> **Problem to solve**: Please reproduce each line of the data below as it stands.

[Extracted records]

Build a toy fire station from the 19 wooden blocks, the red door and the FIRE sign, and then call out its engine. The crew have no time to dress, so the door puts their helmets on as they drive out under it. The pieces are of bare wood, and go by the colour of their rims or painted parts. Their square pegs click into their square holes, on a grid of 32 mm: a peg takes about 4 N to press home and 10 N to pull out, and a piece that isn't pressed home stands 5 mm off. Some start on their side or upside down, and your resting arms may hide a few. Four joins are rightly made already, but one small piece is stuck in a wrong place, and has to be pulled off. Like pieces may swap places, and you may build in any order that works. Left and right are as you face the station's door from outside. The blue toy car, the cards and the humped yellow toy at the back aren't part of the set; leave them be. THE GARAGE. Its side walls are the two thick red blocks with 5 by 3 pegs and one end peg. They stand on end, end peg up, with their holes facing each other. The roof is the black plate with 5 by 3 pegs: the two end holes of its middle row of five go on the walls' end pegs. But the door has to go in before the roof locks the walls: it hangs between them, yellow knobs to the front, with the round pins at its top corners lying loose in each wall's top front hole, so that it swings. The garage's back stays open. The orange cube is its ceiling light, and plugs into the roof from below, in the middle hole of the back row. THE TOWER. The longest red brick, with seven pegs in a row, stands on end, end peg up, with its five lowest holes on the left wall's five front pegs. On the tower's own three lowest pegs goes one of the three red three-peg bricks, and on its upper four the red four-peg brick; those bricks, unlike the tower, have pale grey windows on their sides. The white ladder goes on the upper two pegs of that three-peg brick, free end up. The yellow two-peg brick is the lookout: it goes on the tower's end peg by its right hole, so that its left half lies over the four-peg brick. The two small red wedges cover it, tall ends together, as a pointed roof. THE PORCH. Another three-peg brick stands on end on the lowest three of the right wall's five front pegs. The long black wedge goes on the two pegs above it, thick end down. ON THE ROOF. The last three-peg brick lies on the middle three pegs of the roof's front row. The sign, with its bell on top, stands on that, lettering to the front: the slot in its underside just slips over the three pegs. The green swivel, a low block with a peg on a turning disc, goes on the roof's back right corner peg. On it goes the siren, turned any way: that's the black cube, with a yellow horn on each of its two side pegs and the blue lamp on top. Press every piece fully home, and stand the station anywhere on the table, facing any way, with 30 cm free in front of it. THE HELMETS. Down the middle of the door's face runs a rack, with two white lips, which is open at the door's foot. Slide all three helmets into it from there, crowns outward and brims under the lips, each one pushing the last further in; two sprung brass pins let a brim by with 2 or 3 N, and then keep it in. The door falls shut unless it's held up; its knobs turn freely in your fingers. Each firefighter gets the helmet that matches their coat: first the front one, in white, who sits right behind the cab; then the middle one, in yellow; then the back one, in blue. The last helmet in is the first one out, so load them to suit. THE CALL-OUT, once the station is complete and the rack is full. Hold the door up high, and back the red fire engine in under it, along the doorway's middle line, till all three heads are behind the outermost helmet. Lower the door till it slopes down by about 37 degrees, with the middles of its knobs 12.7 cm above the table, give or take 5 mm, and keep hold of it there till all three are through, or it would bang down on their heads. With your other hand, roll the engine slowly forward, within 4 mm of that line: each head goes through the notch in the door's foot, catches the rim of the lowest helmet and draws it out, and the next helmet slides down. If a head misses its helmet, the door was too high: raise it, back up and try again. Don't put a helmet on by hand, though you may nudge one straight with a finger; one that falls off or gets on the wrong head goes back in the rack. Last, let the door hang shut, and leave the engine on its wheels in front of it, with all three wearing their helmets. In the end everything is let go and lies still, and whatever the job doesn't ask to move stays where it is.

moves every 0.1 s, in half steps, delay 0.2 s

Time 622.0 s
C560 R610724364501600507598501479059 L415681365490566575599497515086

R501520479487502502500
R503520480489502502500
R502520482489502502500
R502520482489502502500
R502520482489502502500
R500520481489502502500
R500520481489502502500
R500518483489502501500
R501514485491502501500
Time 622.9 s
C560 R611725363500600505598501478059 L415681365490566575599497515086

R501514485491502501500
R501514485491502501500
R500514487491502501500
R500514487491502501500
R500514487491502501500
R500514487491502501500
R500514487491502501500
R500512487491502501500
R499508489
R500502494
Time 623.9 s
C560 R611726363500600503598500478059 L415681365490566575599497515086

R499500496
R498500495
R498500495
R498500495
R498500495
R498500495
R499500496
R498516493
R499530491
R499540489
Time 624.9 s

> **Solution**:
Build a toy fire station from the 19 wooden blocks, the red door and the FIRE sign, and then call out its engine. The crew have no time to dress, so the door puts their helmets on as they drive out under it. The pieces are of bare wood, and go by the colour of their rims or painted parts. Their square pegs click into their square holes, on a grid of 32 mm: a peg takes about 4 N to press home and 10 N to pull out, and a piece that isn't pressed home stands 5 mm off. Some start on their side or upside down, and your resting arms may hide a few. Four joins are rightly made already, but one small piece is stuck in a wrong place, and has to be pulled off. Like pieces may swap places, and you may build in any order that works. Left and right are as you face the station's door from outside. The blue toy car, the cards and the humped yellow toy at the back aren't part of the set; leave them be. THE GARAGE. Its side walls are the two thick red blocks with 5 by 3 pegs and one end peg. They stand on end, end peg up, with their holes facing each other. The roof is the black plate with 5 by 3 pegs: the two end holes of its middle row of five go on the walls' end pegs. But the door has to go in before the roof locks the walls: it hangs between them, yellow knobs to the front, with the round pins at its top corners lying loose in each wall's top front hole, so that it swings. The garage's back stays open. The orange cube is its ceiling light, and plugs into the roof from below, in the middle hole of the back row. THE TOWER. The longest red brick, with seven pegs in a row, stands on end, end peg up, with its five lowest holes on the left wall's five front pegs. On the tower's own three lowest pegs goes one of the three red three-peg bricks, and on its upper four the red four-peg brick; those bricks, unlike the tower, have pale grey windows on their sides. The white ladder goes on the upper two pegs of that three-peg brick, free end up. The yellow two-peg brick is the lookout: it goes on the tower's end peg by its right hole, so that its left half lies over the four-peg brick. The two small red wedges cover it, tall ends together, as a pointed roof. THE PORCH. Another three-peg brick stands on end on the lowest three of the right wall's five front pegs. The long black wedge goes on the two pegs above it, thick end down. ON THE ROOF. The last three-peg brick lies on the middle three pegs of the roof's front row. The sign, with its bell on top, stands on that, lettering to the front: the slot in its underside just slips over the three pegs. The green swivel, a low block with a peg on a turning disc, goes on the roof's back right corner peg. On it goes the siren, turned any way: that's the black cube, with a yellow horn on each of its two side pegs and the blue lamp on top. Press every piece fully home, and stand the station anywhere on the table, facing any way, with 30 cm free in front of it. THE HELMETS. Down the middle of the door's face runs a rack, with two white lips, which is open at the door's foot. Slide all three helmets into it from there, crowns outward and brims under the lips, each one pushing the last further in; two sprung brass pins let a brim by with 2 or 3 N, and then keep it in. The door falls shut unless it's held up; its knobs turn freely in your fingers. Each firefighter gets the helmet that matches their coat: first the front one, in white, who sits right behind the cab; then the middle one, in yellow; then the back one, in blue. The last helmet in is the first one out, so load them to suit. THE CALL-OUT, once the station is complete and the rack is full. Hold the door up high, and back the red fire engine in under it, along the doorway's middle line, till all three heads are behind the outermost helmet. Lower the door till it slopes down by about 37 degrees, with the middles of its knobs 12.7 cm above the table, give or take 5 mm, and keep hold of it there till all three are through, or it would bang down on their heads. With your other hand, roll the engine slowly forward, within 4 mm of that line: each head goes through the notch in the door's foot, catches the rim of the lowest helmet and draws it out, and the next helmet slides down. If a head misses its helmet, the door was too high: raise it, back up and try again. Don't put a helmet on by hand, though you may nudge one straight with a finger; one that falls off or gets on the wrong head goes back in the rack. Last, let the door hang shut, and leave the engine on its wheels in front of it, with all three wearing their helmets. In the end everything is let go and lies still, and whatever the job doesn't ask to move stays where it is.

moves every 0.1 s, in half steps, delay 0.2 s

Time 622.0 s
C560 R610724364501600507598501479059 L415681365490566575599497515086

R501520479487502502500
R503520480489502502500
R502520482489502502500
R502520482489502502500
R502520482489502502500
R500520481489502502500
R500520481489502502500
R500518483489502501500
R501514485491502501500
Time 622.9 s
C560 R611725363500600505598501478059 L415681365490566575599497515086

R501514485491502501500
R501514485491502501500
R500514487491502501500
R500514487491502501500
R500514487491502501500
R500514487491502501500
R500514487491502501500
R500512487491502501500
R499508489
R500502494
Time 623.9 s
C560 R611726363500600503598500478059 L415681365490566575599497515086

R499500496
R498500495
R498500495
R498500495
R498500495
R498500495
R499500496
R498516493
R499530491
R499540489
Time 624.9 s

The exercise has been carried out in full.